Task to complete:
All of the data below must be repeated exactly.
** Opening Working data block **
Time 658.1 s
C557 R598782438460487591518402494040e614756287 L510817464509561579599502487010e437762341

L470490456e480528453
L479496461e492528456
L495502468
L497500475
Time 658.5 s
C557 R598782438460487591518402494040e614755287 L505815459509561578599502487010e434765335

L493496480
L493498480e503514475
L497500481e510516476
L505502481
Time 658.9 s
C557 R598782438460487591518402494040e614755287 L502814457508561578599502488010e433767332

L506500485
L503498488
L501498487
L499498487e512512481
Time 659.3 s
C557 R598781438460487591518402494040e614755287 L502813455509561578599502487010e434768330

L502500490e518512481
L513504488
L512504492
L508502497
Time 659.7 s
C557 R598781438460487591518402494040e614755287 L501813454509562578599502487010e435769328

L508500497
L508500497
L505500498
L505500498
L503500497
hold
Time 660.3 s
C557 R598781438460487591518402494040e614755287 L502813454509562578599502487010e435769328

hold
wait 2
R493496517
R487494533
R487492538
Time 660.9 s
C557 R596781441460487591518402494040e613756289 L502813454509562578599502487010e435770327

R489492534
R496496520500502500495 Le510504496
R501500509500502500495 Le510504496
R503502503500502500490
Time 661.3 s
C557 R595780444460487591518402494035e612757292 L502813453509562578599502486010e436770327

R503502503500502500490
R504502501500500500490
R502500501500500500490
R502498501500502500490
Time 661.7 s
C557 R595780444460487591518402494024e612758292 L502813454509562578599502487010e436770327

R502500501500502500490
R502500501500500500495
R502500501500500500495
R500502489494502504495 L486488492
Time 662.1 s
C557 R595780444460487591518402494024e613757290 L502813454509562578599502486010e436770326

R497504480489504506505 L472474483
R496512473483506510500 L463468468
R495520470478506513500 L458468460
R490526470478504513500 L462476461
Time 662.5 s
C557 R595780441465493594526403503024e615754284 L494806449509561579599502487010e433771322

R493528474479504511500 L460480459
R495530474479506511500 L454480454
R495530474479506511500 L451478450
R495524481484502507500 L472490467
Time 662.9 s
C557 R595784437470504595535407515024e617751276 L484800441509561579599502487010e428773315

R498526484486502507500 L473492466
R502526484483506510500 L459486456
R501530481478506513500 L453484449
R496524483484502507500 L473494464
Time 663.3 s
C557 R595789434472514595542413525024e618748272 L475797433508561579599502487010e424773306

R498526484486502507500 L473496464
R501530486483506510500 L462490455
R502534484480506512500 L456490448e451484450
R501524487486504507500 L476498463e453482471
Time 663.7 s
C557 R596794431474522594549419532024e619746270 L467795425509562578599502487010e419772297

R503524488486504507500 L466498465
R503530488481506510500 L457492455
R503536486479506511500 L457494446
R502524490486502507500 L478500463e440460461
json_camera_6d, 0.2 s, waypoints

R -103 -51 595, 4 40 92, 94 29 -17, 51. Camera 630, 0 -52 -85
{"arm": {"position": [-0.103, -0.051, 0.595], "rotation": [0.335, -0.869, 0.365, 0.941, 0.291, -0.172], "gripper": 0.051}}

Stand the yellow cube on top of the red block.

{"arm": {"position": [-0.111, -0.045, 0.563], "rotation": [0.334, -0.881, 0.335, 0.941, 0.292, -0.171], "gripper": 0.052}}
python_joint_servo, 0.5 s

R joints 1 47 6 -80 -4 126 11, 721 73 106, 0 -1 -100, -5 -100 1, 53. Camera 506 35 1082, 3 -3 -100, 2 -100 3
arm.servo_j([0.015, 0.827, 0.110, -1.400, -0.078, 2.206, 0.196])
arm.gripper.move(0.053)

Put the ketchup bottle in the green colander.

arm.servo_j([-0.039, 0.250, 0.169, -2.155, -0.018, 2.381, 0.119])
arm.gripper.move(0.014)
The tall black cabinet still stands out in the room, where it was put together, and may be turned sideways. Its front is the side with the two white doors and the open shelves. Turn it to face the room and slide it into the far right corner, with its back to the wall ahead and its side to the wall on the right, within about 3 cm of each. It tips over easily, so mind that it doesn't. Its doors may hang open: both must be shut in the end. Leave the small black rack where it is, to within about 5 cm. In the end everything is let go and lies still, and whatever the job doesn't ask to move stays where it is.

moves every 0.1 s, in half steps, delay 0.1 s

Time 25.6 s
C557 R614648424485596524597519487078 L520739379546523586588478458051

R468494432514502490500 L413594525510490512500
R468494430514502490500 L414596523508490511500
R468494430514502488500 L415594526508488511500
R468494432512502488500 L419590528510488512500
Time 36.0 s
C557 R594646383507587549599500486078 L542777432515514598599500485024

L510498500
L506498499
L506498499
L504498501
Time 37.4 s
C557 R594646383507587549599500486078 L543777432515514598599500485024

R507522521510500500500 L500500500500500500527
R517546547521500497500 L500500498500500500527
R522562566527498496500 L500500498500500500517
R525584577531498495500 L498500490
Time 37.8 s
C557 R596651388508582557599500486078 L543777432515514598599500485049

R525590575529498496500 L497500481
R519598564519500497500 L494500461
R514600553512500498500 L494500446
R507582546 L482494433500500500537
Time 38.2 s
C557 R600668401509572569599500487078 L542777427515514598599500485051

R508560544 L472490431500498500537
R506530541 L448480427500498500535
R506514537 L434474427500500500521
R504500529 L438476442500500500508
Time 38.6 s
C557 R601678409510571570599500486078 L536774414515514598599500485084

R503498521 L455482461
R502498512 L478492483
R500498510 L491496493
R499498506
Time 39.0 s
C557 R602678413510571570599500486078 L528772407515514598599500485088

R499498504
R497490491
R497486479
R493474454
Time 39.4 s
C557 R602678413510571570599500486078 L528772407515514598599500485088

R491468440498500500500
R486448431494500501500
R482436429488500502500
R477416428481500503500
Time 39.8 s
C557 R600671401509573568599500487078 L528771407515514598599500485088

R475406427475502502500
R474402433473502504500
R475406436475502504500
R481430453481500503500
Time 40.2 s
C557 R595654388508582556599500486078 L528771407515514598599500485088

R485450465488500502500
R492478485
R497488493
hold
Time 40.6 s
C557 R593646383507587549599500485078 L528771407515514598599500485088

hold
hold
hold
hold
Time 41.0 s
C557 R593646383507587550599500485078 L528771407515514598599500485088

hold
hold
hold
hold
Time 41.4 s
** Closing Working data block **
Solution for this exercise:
Time 658.1 s
C557 R598782438460487591518402494040e614756287 L510817464509561579599502487010e437762341

L470490456e480528453
L479496461e492528456
L495502468
L497500475
Time 658.5 s
C557 R598782438460487591518402494040e614755287 L505815459509561578599502487010e434765335

L493496480
L493498480e503514475
L497500481e510516476
L505502481
Time 658.9 s
C557 R598782438460487591518402494040e614755287 L502814457508561578599502488010e433767332

L506500485
L503498488
L501498487
L499498487e512512481
Time 659.3 s
C557 R598781438460487591518402494040e614755287 L502813455509561578599502487010e434768330

L502500490e518512481
L513504488
L512504492
L508502497
Time 659.7 s
C557 R598781438460487591518402494040e614755287 L501813454509562578599502487010e435769328

L508500497
L508500497
L505500498
L505500498
L503500497
hold
Time 660.3 s
C557 R598781438460487591518402494040e614755287 L502813454509562578599502487010e435769328

hold
wait 2
R493496517
R487494533
R487492538
Time 660.9 s
C557 R596781441460487591518402494040e613756289 L502813454509562578599502487010e435770327

R489492534
R496496520500502500495 Le510504496
R501500509500502500495 Le510504496
R503502503500502500490
Time 661.3 s
C557 R595780444460487591518402494035e612757292 L502813453509562578599502486010e436770327

R503502503500502500490
R504502501500500500490
R502500501500500500490
R502498501500502500490
Time 661.7 s
C557 R595780444460487591518402494024e612758292 L502813454509562578599502487010e436770327

R502500501500502500490
R502500501500500500495
R502500501500500500495
R500502489494502504495 L486488492
Time 662.1 s
C557 R595780444460487591518402494024e613757290 L502813454509562578599502486010e436770326

R497504480489504506505 L472474483
R496512473483506510500 L463468468
R495520470478506513500 L458468460
R490526470478504513500 L462476461
Time 662.5 s
C557 R595780441465493594526403503024e615754284 L494806449509561579599502487010e433771322

R493528474479504511500 L460480459
R495530474479506511500 L454480454
R495530474479506511500 L451478450
R495524481484502507500 L472490467
Time 662.9 s
C557 R595784437470504595535407515024e617751276 L484800441509561579599502487010e428773315

R498526484486502507500 L473492466
R502526484483506510500 L459486456
R501530481478506513500 L453484449
R496524483484502507500 L473494464
Time 663.3 s
C557 R595789434472514595542413525024e618748272 L475797433508561579599502487010e424773306

R498526484486502507500 L473496464
R501530486483506510500 L462490455
R502534484480506512500 L456490448e451484450
R501524487486504507500 L476498463e453482471
Time 663.7 s
C557 R596794431474522594549419532024e619746270 L467795425509562578599502487010e419772297

R503524488486504507500 L466498465
R503530488481506510500 L457492455
R503536486479506511500 L457494446
R502524490486502507500 L478500463e440460461
json_camera_6d, 0.2 s, waypoints

R -103 -51 595, 4 40 92, 94 29 -17, 51. Camera 630, 0 -52 -85
{"arm": {"position": [-0.103, -0.051, 0.595], "rotation": [0.335, -0.869, 0.365, 0.941, 0.291, -0.172], "gripper": 0.051}}

Stand the yellow cube on top of the red block.

{"arm": {"position": [-0.111, -0.045, 0.563], "rotation": [0.334, -0.881, 0.335, 0.941, 0.292, -0.171], "gripper": 0.052}}
python_joint_servo, 0.5 s

R joints 1 47 6 -80 -4 126 11, 721 73 106, 0 -1 -100, -5 -100 1, 53. Camera 506 35 1082, 3 -3 -100, 2 -100 3
arm.servo_j([0.015, 0.827, 0.110, -1.400, -0.078, 2.206, 0.196])
arm.gripper.move(0.053)

Put the ketchup bottle in the green colander.

arm.servo_j([-0.039, 0.250, 0.169, -2.155, -0.018, 2.381, 0.119])
arm.gripper.move(0.014)
The tall black cabinet still stands out in the room, where it was put together, and may be turned sideways. Its front is the side with the two white doors and the open shelves. Turn it to face the room and slide it into the far right corner, with its back to the wall ahead and its side to the wall on the right, within about 3 cm of each. It tips over easily, so mind that it doesn't. Its doors may hang open: both must be shut in the end. Leave the small black rack where it is, to within about 5 cm. In the end everything is let go and lies still, and whatever the job doesn't ask to move stays where it is.

moves every 0.1 s, in half steps, delay 0.1 s

Time 25.6 s
C557 R614648424485596524597519487078 L520739379546523586588478458051

R468494432514502490500 L413594525510490512500
R468494430514502490500 L414596523508490511500
R468494430514502488500 L415594526508488511500
R468494432512502488500 L419590528510488512500
Time 36.0 s
C557 R594646383507587549599500486078 L542777432515514598599500485024

L510498500
L506498499
L506498499
L504498501
Time 37.4 s
C557 R594646383507587549599500486078 L543777432515514598599500485024

R507522521510500500500 L500500500500500500527
R517546547521500497500 L500500498500500500527
R522562566527498496500 L500500498500500500517
R525584577531498495500 L498500490
Time 37.8 s
C557 R596651388508582557599500486078 L543777432515514598599500485049

R525590575529498496500 L497500481
R519598564519500497500 L494500461
R514600553512500498500 L494500446
R507582546 L482494433500500500537
Time 38.2 s
C557 R600668401509572569599500487078 L542777427515514598599500485051

R508560544 L472490431500498500537
R506530541 L448480427500498500535
R506514537 L434474427500500500521
R504500529 L438476442500500500508
Time 38.6 s
C557 R601678409510571570599500486078 L536774414515514598599500485084

R503498521 L455482461
R502498512 L478492483
R500498510 L491496493
R499498506
Time 39.0 s
C557 R602678413510571570599500486078 L528772407515514598599500485088

R499498504
R497490491
R497486479
R493474454
Time 39.4 s
C557 R602678413510571570599500486078 L528772407515514598599500485088

R491468440498500500500
R486448431494500501500
R482436429488500502500
R477416428481500503500
Time 39.8 s
C557 R600671401509573568599500487078 L528771407515514598599500485088

R475406427475502502500
R474402433473502504500
R475406436475502504500
R481430453481500503500
Time 40.2 s
C557 R595654388508582556599500486078 L528771407515514598599500485088

R485450465488500502500
R492478485
R497488493
hold
Time 40.6 s
C557 R593646383507587549599500485078 L528771407515514598599500485088

hold
hold
hold
hold
Time 41.0 s
C557 R593646383507587550599500485078 L528771407515514598599500485088

hold
hold
hold
hold
Time 41.4 s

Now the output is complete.